Solve the initial value problem $$ \begin{align} \frac{d^2y}{dx^2} - 3\frac{dy}{dx} + 2y &= 3\cos(3x) \\ y(0) &= 5 \\ y'(0) &= -4 \end{align} $$

This is a second-order linear constant-coefficient initial value problem.

First, we find the general solution

Step 1: Find the homogeneous solution.

Substep 1: Write the equation in operator form. $$ (D^2 - 3D + 2)y = 0 $$ Substep 2: Find the roots. The equation factors into $ (D - 1)(D - 2)y = 0.$ So our roots are 1 and 2.

Substep 3: Write the homogeneous solutions. $$ y_h(x) = c_1\exp(x) + c_2\exp(2x) $$ Step 2: Guess the form of the particular solutions

Since the right-hand side is $3\cos(3x),$ we guess $ y_p(x) = A\cos(3x) + B\sin(3x).$

Step 3: Plug our guess into the equation and solve for the undetermined coefficients

Plugging our guess for $ y_p(x)$ into the equation, we obtain $ (-7A - 9B)\cos(3x) + (9A - 7B)\sin(3x) = 3\cos(3x).$ This gives us the equations $-7A - 9B=3$ and $9A - 7B=0.$ From these equations we get $ A=-21/130$ and $B=-27/130.$ So we get $$ y_p(x)=-(21/130)\cos(3x) - (27/130)\sin(3x). $$ Step 4: The general solution is the particular solution plus all the homogeneous solutions.

So from the results of steps 1 and 3, we get the general solution is $$ y(x) = -(21/130)\cos(3x) - (27/130)\sin(3x) + c_1\exp(x) + c_2\exp(2x) $$ Second, we solve for the constants

Now that we have the general solution, we plug in our initial values to find the solution to the initial value problem.

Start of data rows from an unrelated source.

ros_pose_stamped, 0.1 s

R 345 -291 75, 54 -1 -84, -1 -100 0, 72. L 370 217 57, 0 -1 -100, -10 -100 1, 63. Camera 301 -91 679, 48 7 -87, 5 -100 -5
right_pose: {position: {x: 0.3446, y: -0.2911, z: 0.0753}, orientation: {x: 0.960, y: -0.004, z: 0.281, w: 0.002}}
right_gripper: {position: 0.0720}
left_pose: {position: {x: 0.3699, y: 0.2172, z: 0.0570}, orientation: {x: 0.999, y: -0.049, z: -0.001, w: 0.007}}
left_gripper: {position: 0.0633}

First we compute, $ y'(x) = -(81/130)\cos(3x) + (63/130)\sin(3x) + c_1\exp(x) + 2c_2\exp(2x).$ Then we plug in $ x=0$ to get the following equations. $$ \begin{align} y(0) = -21/130 + c_1 + c_2 &= 5 \\y'(0) = -81/130 + c_1 + 2c_2 &= -4 \end{align} $$ We solve these equations to get $ c_1=137/10$ and $ c_2=-111/13.$ Finally, we plug our values for $ c_1$ and $ c_2$ into the general solution to find our solution to the initial value problem. $$ y(x) = -(21/130)\cos(3x) - (27/130)\sin(3x) + (137/10)exp(x) - (111/13)\exp(2x). $$ You may reload this page to generate additional examples.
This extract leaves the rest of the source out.